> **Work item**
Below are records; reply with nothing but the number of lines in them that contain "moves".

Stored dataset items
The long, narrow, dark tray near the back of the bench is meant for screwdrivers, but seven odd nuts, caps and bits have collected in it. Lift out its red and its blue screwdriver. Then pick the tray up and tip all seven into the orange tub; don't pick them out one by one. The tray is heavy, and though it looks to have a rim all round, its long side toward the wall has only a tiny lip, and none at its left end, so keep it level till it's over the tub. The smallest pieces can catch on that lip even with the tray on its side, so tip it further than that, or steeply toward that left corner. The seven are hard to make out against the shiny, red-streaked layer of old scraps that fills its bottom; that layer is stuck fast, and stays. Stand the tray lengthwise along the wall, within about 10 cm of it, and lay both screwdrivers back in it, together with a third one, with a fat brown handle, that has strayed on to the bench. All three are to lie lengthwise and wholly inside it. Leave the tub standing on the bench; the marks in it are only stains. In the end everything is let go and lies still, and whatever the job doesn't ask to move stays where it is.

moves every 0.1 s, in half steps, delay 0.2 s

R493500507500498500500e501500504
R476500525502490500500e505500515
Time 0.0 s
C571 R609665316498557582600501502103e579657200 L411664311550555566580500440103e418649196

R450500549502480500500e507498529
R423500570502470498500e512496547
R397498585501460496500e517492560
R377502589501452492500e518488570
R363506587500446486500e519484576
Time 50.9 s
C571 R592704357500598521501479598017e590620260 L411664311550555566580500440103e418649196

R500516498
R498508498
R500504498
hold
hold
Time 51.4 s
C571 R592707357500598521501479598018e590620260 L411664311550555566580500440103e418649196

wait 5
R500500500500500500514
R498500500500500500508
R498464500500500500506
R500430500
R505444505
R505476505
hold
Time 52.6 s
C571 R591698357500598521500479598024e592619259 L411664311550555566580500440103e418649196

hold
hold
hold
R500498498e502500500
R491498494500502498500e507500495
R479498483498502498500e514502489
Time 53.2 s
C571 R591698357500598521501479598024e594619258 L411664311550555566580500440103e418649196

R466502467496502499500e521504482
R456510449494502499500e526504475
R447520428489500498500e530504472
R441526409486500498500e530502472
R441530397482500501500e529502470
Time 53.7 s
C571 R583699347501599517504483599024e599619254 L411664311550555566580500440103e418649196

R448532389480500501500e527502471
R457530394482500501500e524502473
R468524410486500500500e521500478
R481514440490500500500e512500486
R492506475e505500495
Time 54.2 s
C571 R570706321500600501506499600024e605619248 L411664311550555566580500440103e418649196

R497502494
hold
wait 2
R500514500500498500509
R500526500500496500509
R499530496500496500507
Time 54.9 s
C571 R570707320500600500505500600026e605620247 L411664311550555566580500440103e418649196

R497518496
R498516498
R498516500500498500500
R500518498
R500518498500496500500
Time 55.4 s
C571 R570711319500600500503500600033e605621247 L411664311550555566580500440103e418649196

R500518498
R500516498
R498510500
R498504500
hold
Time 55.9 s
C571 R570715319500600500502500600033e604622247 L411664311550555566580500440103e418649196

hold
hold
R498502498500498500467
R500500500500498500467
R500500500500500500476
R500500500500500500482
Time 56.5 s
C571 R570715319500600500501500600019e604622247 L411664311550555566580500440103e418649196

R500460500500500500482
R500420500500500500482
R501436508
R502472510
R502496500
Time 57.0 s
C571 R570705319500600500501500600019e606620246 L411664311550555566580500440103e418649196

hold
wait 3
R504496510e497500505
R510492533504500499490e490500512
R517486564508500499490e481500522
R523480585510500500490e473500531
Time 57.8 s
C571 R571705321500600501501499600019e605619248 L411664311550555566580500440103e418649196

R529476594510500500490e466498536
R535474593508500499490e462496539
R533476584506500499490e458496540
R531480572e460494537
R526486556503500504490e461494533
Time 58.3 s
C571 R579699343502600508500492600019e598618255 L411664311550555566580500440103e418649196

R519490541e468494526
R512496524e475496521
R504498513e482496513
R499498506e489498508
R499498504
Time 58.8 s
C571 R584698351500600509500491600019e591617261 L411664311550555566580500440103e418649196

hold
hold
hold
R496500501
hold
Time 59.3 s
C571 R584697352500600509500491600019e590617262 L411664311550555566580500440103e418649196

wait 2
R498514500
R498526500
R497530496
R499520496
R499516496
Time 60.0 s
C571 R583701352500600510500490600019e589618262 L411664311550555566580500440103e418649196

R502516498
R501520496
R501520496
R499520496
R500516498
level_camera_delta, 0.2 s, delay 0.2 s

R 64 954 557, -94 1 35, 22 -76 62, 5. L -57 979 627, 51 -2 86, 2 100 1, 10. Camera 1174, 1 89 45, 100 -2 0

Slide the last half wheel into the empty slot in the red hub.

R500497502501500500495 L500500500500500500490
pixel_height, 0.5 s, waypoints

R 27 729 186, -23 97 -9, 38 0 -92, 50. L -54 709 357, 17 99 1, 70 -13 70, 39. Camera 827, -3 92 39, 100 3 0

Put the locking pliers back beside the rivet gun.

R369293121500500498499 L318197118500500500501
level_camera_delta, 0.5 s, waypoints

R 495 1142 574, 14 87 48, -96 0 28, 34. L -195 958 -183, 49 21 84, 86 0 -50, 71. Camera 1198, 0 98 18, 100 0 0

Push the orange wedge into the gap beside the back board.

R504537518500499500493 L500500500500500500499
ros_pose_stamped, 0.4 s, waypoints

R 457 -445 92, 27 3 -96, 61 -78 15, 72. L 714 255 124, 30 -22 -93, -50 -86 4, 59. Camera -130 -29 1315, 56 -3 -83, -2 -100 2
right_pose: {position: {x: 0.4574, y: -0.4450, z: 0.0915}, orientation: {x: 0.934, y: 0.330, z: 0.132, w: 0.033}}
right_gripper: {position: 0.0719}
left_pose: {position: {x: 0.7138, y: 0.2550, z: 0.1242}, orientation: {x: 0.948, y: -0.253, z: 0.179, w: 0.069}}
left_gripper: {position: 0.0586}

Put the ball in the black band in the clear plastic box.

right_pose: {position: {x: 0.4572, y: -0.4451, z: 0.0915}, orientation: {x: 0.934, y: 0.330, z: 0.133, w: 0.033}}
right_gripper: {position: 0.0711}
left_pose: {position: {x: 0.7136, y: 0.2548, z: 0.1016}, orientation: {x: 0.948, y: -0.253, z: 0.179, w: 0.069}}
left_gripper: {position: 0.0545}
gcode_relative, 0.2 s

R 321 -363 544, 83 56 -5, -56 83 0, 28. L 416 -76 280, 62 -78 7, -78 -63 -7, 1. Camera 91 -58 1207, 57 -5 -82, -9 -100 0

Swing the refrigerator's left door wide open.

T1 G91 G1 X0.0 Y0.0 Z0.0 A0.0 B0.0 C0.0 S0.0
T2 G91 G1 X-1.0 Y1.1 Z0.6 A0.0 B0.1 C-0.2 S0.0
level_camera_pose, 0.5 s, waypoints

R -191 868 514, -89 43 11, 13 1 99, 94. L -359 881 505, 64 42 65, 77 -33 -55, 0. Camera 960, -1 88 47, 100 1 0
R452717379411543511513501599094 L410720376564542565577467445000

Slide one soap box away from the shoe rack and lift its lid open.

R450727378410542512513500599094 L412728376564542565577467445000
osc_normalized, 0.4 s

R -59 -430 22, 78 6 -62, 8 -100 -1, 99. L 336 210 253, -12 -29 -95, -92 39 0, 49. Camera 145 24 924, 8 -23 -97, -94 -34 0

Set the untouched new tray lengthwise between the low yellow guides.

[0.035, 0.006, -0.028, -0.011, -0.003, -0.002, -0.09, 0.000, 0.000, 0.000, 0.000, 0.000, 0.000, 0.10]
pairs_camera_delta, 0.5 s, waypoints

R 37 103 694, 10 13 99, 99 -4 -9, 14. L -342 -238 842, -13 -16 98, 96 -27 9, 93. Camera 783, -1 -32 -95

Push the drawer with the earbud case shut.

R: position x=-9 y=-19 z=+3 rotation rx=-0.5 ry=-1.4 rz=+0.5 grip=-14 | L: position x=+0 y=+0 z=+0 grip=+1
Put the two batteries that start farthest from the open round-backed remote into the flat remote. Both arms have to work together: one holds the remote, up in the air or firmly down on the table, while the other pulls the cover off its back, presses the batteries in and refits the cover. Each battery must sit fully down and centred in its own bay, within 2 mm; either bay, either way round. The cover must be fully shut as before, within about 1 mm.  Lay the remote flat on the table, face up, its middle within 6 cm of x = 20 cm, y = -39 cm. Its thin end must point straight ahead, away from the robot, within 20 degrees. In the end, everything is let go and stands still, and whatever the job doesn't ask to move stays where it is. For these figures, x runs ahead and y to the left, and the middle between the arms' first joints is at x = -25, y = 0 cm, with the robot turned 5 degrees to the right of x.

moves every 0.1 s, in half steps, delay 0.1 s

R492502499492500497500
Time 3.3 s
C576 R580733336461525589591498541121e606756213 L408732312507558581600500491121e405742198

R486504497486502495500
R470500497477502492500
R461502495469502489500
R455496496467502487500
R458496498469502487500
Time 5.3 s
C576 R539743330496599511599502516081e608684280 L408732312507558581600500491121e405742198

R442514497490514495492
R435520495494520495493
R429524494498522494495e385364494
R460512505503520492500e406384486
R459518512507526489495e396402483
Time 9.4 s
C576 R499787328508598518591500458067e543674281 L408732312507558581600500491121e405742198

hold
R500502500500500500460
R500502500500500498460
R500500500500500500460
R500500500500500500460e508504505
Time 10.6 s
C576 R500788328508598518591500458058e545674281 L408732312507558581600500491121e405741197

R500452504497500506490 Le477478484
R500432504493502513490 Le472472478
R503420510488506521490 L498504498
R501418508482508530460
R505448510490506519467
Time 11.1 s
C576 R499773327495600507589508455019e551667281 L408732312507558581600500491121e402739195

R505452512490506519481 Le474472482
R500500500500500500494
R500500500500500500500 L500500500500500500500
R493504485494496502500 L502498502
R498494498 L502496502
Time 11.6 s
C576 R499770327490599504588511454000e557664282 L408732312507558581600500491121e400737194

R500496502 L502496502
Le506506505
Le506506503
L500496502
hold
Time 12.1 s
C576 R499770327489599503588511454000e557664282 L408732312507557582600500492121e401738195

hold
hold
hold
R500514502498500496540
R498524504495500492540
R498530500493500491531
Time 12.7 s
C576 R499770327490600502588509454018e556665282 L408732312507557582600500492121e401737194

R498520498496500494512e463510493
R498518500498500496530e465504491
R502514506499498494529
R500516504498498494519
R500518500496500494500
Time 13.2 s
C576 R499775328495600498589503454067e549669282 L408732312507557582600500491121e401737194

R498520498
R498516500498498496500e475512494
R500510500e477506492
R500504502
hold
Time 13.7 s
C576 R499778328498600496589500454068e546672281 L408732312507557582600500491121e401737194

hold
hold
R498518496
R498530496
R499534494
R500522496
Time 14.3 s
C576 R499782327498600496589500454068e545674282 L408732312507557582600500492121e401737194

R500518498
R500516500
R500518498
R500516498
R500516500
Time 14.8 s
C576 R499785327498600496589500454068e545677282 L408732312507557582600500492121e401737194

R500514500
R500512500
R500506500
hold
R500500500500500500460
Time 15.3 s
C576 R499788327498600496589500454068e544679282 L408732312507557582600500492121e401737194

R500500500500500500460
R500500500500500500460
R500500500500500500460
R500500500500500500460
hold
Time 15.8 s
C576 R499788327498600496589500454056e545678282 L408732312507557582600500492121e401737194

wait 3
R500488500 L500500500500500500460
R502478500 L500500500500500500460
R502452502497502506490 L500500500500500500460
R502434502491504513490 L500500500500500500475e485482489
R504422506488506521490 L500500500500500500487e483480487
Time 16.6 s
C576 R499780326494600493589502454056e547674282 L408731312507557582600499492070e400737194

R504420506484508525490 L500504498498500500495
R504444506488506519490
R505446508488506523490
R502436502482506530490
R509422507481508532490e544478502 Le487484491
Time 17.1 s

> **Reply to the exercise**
2